In the [11C]Ro154513 experiment, 10 adults with ASD were compared to 7 healthy controls matched for age, sex, and IQ. [11C]Ro154513 VT was calculated on the basis of an arterial input function and GABA(A) alpha1 and alpha5 receptor binding was estimated using a spectral decomposition of the activity time course (Myers et al. 2012).
Across both studies, inclusion criteria included: age 18-50; medically fit; free of psychotropic medication at the time of the study; IQ > 70; no history of epilepsy or other neurological illness. All ASD volunteers were diagnosed by using DSM-V criteria and verified by ADOS and, where possible, ADI. None of the volunteers in the [11C]flumazenil experiment took part in the [11C]Ro154513 experiment.
Results: In the [11C]flumazenil experiment, we found no evidence of differences in binding potential in any brain region (all p>0.22). Similarly using [11C]Ro154513, we found no significant differences in whole-brain estimates of either GABA(A) alpha1 (p=0.44) or alpha5 (p=0.49) subtype receptors in adults with ASD, nor were there significant regional differences in any brain area.

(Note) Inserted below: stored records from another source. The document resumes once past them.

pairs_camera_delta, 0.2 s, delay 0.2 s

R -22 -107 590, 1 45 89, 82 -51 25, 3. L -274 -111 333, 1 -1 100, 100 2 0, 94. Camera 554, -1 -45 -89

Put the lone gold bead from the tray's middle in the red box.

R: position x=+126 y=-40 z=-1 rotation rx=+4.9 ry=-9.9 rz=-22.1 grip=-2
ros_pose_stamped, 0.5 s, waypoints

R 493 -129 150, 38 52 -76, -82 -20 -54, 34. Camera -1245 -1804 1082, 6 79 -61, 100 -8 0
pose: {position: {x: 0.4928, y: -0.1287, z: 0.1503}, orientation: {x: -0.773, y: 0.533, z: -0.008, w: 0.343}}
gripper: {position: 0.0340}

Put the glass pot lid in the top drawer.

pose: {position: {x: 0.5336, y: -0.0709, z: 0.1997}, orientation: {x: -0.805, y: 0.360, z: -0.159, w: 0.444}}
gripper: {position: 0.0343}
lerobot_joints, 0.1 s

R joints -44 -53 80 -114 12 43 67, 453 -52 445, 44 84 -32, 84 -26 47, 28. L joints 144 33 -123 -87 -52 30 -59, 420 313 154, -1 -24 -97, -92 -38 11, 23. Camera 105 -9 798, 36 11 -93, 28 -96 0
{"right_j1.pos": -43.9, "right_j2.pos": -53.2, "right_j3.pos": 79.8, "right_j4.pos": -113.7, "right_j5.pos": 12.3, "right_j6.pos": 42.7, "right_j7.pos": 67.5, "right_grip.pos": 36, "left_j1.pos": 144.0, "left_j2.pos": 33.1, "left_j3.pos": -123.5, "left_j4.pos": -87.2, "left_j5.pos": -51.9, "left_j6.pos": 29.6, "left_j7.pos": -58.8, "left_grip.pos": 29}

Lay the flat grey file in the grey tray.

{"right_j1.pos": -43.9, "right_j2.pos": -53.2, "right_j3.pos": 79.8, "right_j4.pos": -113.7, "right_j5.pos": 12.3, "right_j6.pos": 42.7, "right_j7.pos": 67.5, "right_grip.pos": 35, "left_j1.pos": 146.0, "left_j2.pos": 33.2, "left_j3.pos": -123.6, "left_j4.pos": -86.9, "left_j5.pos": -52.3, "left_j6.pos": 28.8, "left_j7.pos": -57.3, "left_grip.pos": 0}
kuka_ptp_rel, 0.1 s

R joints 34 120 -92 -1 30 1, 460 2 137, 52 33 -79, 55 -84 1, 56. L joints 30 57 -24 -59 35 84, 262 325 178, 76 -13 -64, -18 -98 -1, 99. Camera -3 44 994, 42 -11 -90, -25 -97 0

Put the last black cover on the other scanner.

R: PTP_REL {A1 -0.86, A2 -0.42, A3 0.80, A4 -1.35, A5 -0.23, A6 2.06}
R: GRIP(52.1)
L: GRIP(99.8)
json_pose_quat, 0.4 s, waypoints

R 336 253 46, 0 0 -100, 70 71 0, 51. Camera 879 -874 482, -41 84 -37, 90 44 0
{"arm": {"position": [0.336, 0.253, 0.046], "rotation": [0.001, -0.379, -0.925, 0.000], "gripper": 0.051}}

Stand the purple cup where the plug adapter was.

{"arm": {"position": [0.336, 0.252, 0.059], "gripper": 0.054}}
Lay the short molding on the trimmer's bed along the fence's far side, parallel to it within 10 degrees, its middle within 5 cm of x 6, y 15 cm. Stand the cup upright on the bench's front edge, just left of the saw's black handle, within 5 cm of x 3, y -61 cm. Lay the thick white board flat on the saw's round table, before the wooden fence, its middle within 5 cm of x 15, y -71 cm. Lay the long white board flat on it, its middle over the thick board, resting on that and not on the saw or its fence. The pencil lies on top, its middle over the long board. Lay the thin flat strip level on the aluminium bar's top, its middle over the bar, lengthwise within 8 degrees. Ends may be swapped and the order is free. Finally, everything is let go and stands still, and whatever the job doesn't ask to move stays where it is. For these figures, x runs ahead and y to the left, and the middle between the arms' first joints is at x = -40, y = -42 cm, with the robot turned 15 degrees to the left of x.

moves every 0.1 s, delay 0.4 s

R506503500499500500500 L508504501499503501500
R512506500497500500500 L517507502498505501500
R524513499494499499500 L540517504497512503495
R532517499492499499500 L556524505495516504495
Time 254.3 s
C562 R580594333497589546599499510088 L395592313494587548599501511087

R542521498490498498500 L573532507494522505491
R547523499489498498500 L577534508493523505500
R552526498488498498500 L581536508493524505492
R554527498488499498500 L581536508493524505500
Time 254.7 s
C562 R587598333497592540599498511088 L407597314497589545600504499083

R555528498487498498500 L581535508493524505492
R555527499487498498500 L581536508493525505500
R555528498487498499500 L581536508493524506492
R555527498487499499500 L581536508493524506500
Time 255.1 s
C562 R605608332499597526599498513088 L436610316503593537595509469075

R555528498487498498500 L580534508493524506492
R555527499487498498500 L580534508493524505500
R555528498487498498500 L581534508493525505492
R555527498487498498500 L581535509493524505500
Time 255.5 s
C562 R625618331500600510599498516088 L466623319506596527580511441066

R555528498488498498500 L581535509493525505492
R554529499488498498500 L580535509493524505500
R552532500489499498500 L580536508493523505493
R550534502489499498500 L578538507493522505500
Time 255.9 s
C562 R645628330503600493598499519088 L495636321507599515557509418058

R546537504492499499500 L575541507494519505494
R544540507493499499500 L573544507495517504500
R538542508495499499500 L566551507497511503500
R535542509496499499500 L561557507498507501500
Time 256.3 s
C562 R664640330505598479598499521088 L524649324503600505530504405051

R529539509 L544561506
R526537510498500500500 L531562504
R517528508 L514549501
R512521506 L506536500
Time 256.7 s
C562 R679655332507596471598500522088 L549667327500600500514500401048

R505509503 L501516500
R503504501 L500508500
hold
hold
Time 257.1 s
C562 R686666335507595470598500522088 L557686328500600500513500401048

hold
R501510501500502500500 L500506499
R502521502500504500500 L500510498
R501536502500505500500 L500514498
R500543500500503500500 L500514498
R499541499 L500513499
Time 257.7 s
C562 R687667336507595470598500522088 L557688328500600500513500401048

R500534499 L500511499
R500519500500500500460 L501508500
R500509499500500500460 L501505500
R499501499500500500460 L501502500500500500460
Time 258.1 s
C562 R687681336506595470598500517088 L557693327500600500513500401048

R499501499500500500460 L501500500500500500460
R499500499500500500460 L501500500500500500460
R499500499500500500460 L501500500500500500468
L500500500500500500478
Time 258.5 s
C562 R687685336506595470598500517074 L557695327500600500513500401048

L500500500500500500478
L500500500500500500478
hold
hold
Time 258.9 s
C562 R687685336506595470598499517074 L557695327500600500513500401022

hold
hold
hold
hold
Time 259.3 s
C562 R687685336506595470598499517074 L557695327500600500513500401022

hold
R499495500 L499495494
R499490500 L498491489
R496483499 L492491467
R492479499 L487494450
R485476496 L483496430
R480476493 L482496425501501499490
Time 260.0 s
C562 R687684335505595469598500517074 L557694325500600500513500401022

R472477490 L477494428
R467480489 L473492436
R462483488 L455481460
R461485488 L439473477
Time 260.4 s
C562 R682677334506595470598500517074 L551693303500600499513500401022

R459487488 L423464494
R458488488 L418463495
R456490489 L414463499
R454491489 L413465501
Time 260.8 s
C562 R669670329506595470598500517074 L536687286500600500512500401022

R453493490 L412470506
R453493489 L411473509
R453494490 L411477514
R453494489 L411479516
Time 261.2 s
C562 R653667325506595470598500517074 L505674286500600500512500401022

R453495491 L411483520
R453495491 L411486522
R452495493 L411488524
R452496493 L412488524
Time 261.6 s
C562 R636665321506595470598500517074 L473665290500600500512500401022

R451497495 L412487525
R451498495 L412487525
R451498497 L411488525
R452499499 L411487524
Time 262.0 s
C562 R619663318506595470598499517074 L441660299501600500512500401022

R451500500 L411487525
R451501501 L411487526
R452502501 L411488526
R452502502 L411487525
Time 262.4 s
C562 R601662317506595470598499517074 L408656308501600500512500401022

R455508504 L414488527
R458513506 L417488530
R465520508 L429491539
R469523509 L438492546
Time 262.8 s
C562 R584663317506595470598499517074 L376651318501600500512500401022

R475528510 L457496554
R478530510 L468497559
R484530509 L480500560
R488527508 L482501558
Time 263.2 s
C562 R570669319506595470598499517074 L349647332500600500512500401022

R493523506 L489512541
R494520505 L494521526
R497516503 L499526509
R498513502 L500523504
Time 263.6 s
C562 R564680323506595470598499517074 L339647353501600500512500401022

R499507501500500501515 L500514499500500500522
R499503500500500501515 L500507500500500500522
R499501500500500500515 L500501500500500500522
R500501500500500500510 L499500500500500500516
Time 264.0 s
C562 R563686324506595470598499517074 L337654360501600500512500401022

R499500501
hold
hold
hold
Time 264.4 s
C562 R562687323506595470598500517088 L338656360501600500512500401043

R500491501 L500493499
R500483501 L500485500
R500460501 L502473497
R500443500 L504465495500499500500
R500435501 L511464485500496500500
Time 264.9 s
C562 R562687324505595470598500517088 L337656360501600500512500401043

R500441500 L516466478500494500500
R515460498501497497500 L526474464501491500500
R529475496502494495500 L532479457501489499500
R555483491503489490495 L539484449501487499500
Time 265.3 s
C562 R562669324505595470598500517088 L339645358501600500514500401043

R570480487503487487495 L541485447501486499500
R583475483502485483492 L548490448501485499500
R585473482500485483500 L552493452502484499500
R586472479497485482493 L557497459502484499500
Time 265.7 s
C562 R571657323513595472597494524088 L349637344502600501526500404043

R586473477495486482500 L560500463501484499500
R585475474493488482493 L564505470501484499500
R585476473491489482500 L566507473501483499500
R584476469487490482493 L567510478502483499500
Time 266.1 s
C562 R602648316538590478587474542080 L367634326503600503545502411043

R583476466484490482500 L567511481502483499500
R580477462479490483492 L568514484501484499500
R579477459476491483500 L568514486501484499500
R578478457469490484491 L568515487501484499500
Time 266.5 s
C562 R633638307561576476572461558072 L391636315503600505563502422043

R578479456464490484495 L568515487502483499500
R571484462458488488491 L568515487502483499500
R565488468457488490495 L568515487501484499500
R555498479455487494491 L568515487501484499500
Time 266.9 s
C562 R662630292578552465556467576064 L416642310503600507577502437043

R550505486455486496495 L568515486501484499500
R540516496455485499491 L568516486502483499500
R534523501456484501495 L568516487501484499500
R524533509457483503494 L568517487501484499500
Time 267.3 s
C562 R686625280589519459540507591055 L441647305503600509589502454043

Conclusions: This is the largest PET study of GABA(A) in ASD to date. Nonetheless our initial results are inconsistent with the hypothesis that GABA(A) receptor abnormalities are present across the ASD spectrum in adults with normal intellectual ability. However, reductions in GABA(A) receptors may exist in children (Mori et al. 2011), or in other ASD subgroups. We also cannot rule out differences in GABA(A) receptor function.